Pasaron los años, y Constanza había cumplido ya los catorce años. Para entonces, las habladurías en torno a ellas corrían como la pólvora. La niña, ya moza, era igual, o incluso más guapa que la madre, y ayudaba con buen talante a Coralina en sus quehaceres. Las envidias no tardaron en hacer su aparición, sobretodo por parte de las otras mujeres, que sin razón alguna se sentían amenazadas por ellas, creyendo que querían robarles a sus maridos y novios con alguno de sus brebajes. Así que empezaron a llenarles la cabeza a los hombres y a todo aquel que estuviera dispuesto a escuchar.

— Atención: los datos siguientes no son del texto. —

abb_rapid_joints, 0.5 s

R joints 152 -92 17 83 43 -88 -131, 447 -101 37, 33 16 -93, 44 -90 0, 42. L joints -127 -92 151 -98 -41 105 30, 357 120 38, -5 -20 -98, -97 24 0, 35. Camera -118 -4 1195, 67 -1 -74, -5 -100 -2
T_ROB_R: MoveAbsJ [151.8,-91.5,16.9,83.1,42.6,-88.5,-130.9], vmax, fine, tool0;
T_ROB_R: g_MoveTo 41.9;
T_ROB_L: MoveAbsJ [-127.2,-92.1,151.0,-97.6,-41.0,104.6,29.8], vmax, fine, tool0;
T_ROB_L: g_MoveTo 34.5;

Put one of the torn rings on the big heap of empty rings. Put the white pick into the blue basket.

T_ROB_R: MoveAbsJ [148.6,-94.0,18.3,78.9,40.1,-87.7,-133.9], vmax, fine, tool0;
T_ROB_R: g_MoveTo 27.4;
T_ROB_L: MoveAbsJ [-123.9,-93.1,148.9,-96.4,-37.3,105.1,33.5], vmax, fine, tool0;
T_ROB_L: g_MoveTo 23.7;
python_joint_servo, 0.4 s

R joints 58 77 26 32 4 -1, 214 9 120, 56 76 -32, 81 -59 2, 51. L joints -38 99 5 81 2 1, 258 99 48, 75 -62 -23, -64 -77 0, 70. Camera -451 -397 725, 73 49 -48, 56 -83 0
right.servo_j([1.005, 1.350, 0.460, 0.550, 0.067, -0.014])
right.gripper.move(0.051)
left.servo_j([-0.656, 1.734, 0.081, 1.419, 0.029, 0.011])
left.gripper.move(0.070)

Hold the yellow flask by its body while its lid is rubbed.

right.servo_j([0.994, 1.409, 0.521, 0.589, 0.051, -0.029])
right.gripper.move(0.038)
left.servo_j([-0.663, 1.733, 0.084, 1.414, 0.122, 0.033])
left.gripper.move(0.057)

Cuando Constanza y Coralina iban al pueblo, podían sentir como las gentes cuchicheaban a sus espaldas y cambiaban sus semblantes, dibujándose en ellos una mueca de reprobación. Dejaron de saludarlas, les cerraban la puerta en sus caras, y no les faltaron ganas de escupirles al pasar. En fin, les hicieron el vacío. Así, que ante tal situación, madre e hija se volvieron más solitarias porque ¿para qué ir a un lugar donde nadie las quería?
Trancurrieron cuatro meses, en los que parecía que la cosa se había calmado, pero nada más lejos de la realidad. Cuado Coralina contrajo unas terribles fiebres y tenía todo su cuerpo lleno de habones con pus maloliente, a causa de unas extrañas ortigas que aparecieron en la zona y que jamás había visto anteriormente. Sea como fuere, la gente de la aldea se enteró, y empezó a decir que todo aquello era de esperar, que por fin había salido a la luz lo que realmente eran, unas brujas, y que debian prenderle fuego a su casa con ellas dentro. Coralina estaba cada vez peor, echada en la cama entre terribles temblores y constante sufrimiento.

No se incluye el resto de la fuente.